There is yet another method to dramatically reduce postthoracotomy pain that does not require the time, expense, and risk of permanent tissue damage of cryoablation. It is predicated on the assumption that most postthoracotomy pain results from neurovascular entrapment by pericostal sutures placed during wound closure. The solution is to pass these ties through drill holes placed in the caudal rib and then around the cranial rib. In this way, there is no nerve entrapment. This simple variation in technique, in combination with a muscle-sparing incision in which the latissimus dorsi and all muscles posterior to it remain intact, and without intercostal or epidural blocks, consistently results in a remarkable reduction of postoperative discomfort.

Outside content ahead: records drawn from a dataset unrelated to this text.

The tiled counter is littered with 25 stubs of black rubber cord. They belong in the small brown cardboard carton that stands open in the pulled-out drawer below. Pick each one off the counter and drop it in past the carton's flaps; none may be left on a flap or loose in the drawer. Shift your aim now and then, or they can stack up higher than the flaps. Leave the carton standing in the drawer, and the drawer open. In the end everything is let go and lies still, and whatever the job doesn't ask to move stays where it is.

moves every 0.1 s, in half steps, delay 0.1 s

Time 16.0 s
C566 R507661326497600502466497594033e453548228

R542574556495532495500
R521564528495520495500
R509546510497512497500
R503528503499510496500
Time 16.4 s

I have used this method in numerous thoracotomies over many years with consistent experiences reported by most patients. These include the relative ease of coughing and mobility and consistently early dismissal from the hospital, usually by postoperative day 3 or 4. It is not unusual for patients to report having no need for antiinflammatory or analgesic medication after going home. I have not seen a single case of chronic postthoracotomy pain.
The authors did not state whether a rib was removed during their procedures or if pericostal sutures were used. I am confident, however, that the method I have outlined will obviate the need for pericostal nerve cryoablation as described in their article.